The error returned from get_last_error() is ERROR_TIMEOUT.  From http://msdn.microsoft.com/en-us/library/ms686301%28VS.85%29.aspx, "Condition variables are subject to spurious wakeups (those not associated with an explicit wake) and stolen wakeups (another thread manages to run before the woken thread)." This ERROR_TIMEOUT must be a result of a 'spurious' timeout.  As such, it should be handled just like a normal timeout.

How to repeat:
mysql-test-run --suite=innodb  on Windows Vista with mysql-5.5-innodb.

Suggested fix:
In os0sync.c; os_cond_wait_timed()

	ret = sleep_condition_variable(cond, mutex, time_in_ms);

+	if (!ret) {
+		last_error = GetLastError();
+		if (last_error == WAIT_TIMEOUT) {
+			return(TRUE);
+		}
+		/* From http://msdn.microsoft.com/en-us/library/ms686301%28VS.85%29.aspx,
+		"Condition variables are subject to spurious wakeups
+		(those not associated with an explicit wake) and stolen wakeups 
+		(another thread manages to run before the woken thread)." 
+		Act like it was a real timeout.  Conditions are checked by the caller.*/
+		if (last_error == ERROR_TIMEOUT) {
+			return(TRUE);
+		}
+	}

Or the long explanation could be skipped and ERROR_TIMEOUT could be checked on the same line as WAIT_TIMEOUT.
[26 Oct 2010 19:28] Kevin Lewis
patch for mysql-5.5-innodb

Attachment: Bug57720.patch (application/octet-stream, text), 2.30 KiB.

[26 Oct 2010 21:23] Kevin Lewis
pushed to mysql-5.5-innodb
[13 Nov 2010 16:05] Bugs System
Pushed into mysql-trunk 5.6.99-m5 (revid:alexander.nozdrin@oracle.com-20101113155825-czmva9kg4n31anmu) (version source revid:alexander.nozdrin@oracle.com-20101113152450-2zzcm50e7i4j35v7) (merge vers: 5.6.1-m4) (pib:21)
[13 Nov 2010 16:30] Bugs System
Pushed into mysql-next-mr (revid:alexander.nozdrin@oracle.com-20101113160336-atmtmfb3mzm4pz4i) (version source revid:alexander.nozdrin@oracle.com-20101113152540-gxro4g0v29l27f5x) (pib:21)
[1 Dec 2010 2:11] Kevin Lewis
I am not sure what conditions would cause the ERROR_TIMEOUT instead of WAIT_TIMEOUT.  In all the testing I did on Vista the ERROR_TIMEOUT seemed to occur consistently instead of WAIT_TIMEOUT when returned from the newly introduced sleep_condition_variable() call.  And this new code originally only had a test for WAIT_TIMEOUT, with an assert, or crash, for any other error. So it probably was not limited to debug code.

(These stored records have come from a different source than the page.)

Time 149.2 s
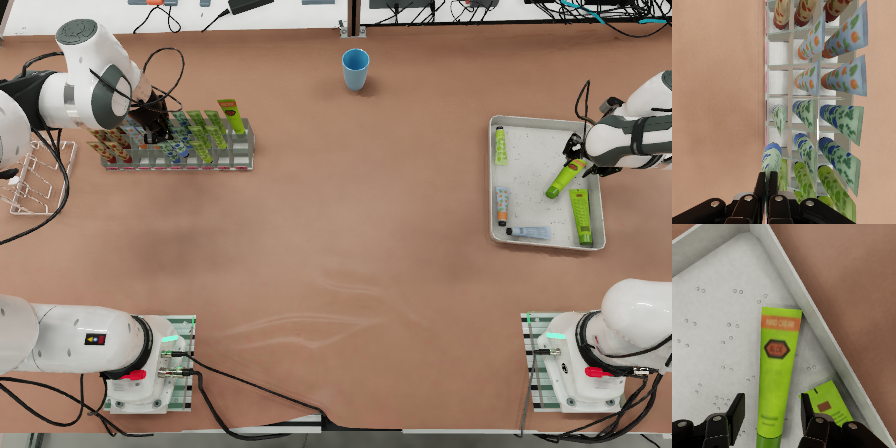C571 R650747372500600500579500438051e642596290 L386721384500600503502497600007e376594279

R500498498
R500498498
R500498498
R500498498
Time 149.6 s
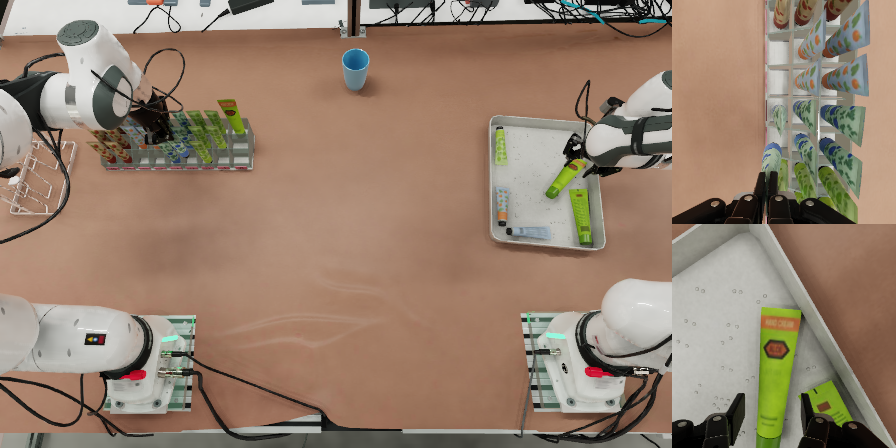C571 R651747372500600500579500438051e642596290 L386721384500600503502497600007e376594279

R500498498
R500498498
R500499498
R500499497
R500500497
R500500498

Note that this was a fix for a patch in which Vlad introduced the use of CONDITION_VARIABLE on Windows Vista and Windows 7 into the 5.5 codebase.  I think Calvin checked the patch into InnoDB.  I do not believe that this bug was ever released though.  It probably only existed in the 5.5 branch for a few weeks.
[2 Dec 2010 19:19] Calvin Sun
John - yes, it is a crash at startup; and not debug binary only.
[14 Dec 2010 19:17] John Russell
Added to changelog:

The server could stop with an assertion error on Windows Vista and Windows 7 systems.
[16 Dec 2010 22:26] Bugs System
Pushed into mysql-5.5 5.5.9 (revid:jonathan.perkin@oracle.com-20101216101358-fyzr1epq95a3yett) (version source revid:jonathan.perkin@oracle.com-20101216101358-fyzr1epq95a3yett) (merge vers: 5.5.9) (pib:24)